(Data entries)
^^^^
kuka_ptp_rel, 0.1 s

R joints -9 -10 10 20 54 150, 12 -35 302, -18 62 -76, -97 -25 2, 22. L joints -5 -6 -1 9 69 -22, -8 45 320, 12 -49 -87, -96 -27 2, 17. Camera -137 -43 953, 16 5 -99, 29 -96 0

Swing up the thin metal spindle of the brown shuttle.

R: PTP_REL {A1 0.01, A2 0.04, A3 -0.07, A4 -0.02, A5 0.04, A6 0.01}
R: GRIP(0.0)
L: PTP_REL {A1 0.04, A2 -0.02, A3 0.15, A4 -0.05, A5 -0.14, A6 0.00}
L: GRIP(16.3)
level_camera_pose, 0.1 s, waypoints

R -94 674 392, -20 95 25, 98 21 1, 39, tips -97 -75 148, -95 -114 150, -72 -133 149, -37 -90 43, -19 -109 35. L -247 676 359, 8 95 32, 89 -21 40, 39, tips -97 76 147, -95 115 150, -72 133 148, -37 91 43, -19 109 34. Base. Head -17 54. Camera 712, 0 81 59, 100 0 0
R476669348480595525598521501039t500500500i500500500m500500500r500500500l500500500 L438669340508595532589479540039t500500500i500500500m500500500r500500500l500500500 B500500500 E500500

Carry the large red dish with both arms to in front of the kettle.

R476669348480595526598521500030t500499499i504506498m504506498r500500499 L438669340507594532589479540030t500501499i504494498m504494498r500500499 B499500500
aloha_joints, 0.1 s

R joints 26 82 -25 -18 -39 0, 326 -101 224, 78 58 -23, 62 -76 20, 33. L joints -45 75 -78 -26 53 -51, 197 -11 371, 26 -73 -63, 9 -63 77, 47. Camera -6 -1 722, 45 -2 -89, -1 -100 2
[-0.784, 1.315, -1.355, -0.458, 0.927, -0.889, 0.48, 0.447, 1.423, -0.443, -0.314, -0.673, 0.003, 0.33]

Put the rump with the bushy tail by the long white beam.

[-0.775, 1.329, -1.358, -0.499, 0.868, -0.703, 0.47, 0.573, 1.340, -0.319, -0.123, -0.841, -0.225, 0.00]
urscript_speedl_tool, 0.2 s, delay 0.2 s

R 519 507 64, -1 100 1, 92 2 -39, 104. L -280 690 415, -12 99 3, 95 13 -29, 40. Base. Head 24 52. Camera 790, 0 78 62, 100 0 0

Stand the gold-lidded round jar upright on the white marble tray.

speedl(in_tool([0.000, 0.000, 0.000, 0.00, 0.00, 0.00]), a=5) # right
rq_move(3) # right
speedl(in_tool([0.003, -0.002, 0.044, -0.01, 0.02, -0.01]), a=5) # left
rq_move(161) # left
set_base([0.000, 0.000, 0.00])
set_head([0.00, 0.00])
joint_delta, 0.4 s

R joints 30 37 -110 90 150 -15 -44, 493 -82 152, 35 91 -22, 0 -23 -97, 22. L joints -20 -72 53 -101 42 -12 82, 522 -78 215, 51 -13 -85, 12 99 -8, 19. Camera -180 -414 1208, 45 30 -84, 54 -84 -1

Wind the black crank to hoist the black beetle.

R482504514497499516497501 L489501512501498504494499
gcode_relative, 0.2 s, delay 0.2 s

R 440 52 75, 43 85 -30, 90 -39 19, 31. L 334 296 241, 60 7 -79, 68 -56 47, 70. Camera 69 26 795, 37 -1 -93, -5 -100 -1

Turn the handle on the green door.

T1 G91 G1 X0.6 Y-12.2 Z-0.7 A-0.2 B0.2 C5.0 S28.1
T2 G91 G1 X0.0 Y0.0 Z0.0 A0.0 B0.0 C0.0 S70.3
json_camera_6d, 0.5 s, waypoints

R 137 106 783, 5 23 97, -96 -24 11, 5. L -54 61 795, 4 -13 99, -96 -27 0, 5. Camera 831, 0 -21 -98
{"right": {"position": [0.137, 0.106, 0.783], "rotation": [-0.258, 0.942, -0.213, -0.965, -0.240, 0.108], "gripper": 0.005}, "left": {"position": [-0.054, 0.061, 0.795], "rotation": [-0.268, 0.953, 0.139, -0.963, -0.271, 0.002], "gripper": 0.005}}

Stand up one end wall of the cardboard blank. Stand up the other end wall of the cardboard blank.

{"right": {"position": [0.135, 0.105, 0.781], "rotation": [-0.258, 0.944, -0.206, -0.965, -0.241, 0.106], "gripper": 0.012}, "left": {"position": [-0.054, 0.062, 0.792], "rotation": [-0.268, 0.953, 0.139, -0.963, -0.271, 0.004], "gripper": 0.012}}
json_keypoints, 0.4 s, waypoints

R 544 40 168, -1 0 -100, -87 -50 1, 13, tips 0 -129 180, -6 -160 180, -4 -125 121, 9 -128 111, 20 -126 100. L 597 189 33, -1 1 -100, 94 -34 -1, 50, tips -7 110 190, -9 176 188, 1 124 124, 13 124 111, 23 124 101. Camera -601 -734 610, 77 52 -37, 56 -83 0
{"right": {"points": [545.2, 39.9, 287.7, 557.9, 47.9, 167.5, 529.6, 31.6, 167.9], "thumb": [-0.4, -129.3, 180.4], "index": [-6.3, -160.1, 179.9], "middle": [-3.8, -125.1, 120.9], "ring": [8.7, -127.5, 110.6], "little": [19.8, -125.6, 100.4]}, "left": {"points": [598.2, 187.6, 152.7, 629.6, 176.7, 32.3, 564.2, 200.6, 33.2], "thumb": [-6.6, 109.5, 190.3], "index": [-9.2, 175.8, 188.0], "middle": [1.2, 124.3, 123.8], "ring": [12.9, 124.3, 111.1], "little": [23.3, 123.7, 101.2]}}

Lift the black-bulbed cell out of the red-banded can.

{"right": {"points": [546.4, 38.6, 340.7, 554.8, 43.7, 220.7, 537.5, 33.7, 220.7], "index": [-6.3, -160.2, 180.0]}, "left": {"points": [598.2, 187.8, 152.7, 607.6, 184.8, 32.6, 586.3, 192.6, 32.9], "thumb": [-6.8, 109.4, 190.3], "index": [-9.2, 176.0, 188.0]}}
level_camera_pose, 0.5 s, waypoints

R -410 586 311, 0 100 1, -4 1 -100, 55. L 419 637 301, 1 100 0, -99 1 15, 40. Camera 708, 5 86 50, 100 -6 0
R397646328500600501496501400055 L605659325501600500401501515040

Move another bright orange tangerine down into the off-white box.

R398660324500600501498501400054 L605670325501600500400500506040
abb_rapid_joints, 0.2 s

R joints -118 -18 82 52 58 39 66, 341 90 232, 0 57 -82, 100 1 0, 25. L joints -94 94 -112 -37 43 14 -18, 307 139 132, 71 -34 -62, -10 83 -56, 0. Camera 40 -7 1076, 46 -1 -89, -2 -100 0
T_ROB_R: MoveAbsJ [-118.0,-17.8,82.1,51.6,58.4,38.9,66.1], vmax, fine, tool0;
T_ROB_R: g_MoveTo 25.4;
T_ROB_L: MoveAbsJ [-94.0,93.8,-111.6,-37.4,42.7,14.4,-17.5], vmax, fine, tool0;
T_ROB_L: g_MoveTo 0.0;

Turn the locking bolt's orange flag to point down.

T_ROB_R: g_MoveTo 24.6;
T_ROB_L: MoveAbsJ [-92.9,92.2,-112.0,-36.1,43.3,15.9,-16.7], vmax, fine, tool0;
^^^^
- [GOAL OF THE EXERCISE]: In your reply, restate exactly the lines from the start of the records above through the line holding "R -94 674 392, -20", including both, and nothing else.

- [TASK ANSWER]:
kuka_ptp_rel, 0.1 s

R joints -9 -10 10 20 54 150, 12 -35 302, -18 62 -76, -97 -25 2, 22. L joints -5 -6 -1 9 69 -22, -8 45 320, 12 -49 -87, -96 -27 2, 17. Camera -137 -43 953, 16 5 -99, 29 -96 0

Swing up the thin metal spindle of the brown shuttle.

R: PTP_REL {A1 0.01, A2 0.04, A3 -0.07, A4 -0.02, A5 0.04, A6 0.01}
R: GRIP(0.0)
L: PTP_REL {A1 0.04, A2 -0.02, A3 0.15, A4 -0.05, A5 -0.14, A6 0.00}
L: GRIP(16.3)
level_camera_pose, 0.1 s, waypoints

R -94 674 392, -20 95 25, 98 21 1, 39, tips -97 -75 148, -95 -114 150, -72 -133 149, -37 -90 43, -19 -109 35. L -247 676 359, 8 95 32, 89 -21 40, 39, tips -97 76 147, -95 115 150, -72 133 148, -37 91 43, -19 109 34. Base. Head -17 54. Camera 712, 0 81 59, 100 0 0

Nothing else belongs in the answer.